The aim of this chapter is to demonstrate the empirical and theoretical components that influence the reflection on sustainable transitions today, that is to say the structural transformations of socio-technical systems. In a prosaic way, the concept of transition, moving towards sustainable development, can be defined as the structural transformation of society, or its constituting subsystems, towards modes of production, distribution and consumption that are more respectful to the environment and less energy-consuming, notably of fossil fuels and natural resources [OEC 11]. More than a state to be achieved, the transition can be seen as a process of moving to a different society, a process consisting of various routes.

This structural transformation of societies can be “spontaneous”. It can also be guided, directed by “survival” imperatives and a collective awareness of the need to preserve the environment and natural resources. It then becomes a subject of debate and potential expression of a citizen draft [SCA 15]. Sustainable transition becomes a political and social project; it takes the quality of an ecological or socio-ecological transition. Hidden behind these different terms is a particular vision of the processes of construction and transformation of societies, a different interpretation of the relationship between the environment, technology, human and society (in its economic, political, socio-cultural).
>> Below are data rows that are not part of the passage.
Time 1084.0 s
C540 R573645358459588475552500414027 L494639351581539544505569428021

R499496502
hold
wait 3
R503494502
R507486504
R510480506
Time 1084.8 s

If sustainable transition is discussed in this work through the light of transformations in socio-technical systems, it also implies that these major structural changes are made in a multi-dimensional dynamic setting, involving technology, society and the environment. The question of how these transformations occur then arises, the respective place occupied by the different dimensions of these systems, the nature and forms of their interaction, the addressed locks and encountered barriers.

Not only do systems have to change in order to meet the different challenges that they face, but the implementation of a transition1 to a to a low carbon society is associated with an evolving relationship with the environment and nature. In a society that is totally mediated by (technological) objects [KAP 09], the transition urges us to question the place and the evolution of these objects and the arrangements that are implemented in order to address major societal functions. By redefining the human’s relationship with technological systems that are environmentally focused and not exclusively anthropocentric, we rethink the definition of the three pillars of sustainable development and their combination.
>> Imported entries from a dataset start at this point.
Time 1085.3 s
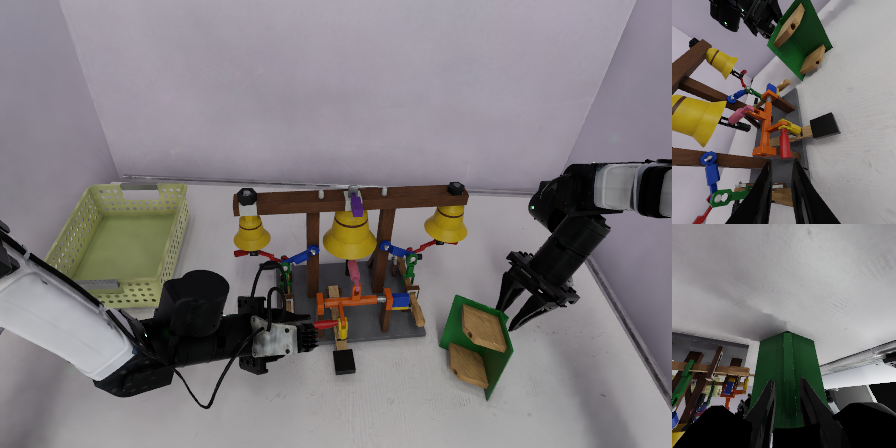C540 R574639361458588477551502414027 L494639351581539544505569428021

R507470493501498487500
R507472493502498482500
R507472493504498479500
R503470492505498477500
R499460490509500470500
To answer this question, we quickly review the limits of socio-technical systems and transition issues (section 1.1). We will then see how these new concerns invite researchers, especially in economics and sociology, to propose a new framework of transition analysis and innovation processes (section 1.2) in which eco-innovations and environmental innovations take place (section 1.3).

1.1. Socio-technical systems facing their limits

In socially structuring areas such as energy, transport, and food, the socio-technical systems in place have reached their limits and the macro-environment’s increasing pressure makes adjustments at the margin increasingly inadequate. Thus, the energy supply system is faced with a depletion of natural resources, especially fossil fuels, air pollution (local and global) and emissions of greenhouse gases, but also a nuclear risk, revived by the Fukushima accident in Japan in 2011, the difficulties of securing energy and raw material supply in a context of geopolitical instability, energy insecurity of a growing part of the population [INT 11]. Transport must also cope, especially in major cities, with road traffic congestion, increased local air pollution, depletion of fossil fuels, especially hydrocarbons oil, which impacts the fuel price, increased CO2 and greenhouse gas emissions (Box 1.1), and a growth in the number of accidents [GEE 12]. As for agriculture and the food industry, they must also face many difficulties: loss of biodiversity and repetitive food crises.

The reflections on the need to operate transformations in the modes of production and consumption are related to the awareness of the existence of a system that reached its limits. These limits and dysfunctions of the current socio-technical systems appear during intense recurrent crises of varying intensity. They affect the capacity of these systems to meet the large societal functions assigned to them; providing humans with food, housing and transportation. Authors like Grin et al. [GRI 10, p. 1] go even further by considering that “… without such a shift to a more sustainable economy, we might also not be able to solve the financial and economic crisis in the long run”. But more than an absolute limit, what we face is the incompatibility between the mode of development initiated in the wake of the First Industrial Revolution and current socio-technical systems used that appear to be less and less able to provide solutions to the demographic shock of the late 20th Century.

1.1.1. Meeting global demographic pressures

Global population pressure probably constitutes one of the first break points. If the population growth rate was relatively contained from the Neolithic period to the First Industrial Revolution, the latter, in only 200 years, increased the world’s population from just one billion to more than seven billion people today according to the latest forecast of United Nations [UN 15] and INED [INE 13].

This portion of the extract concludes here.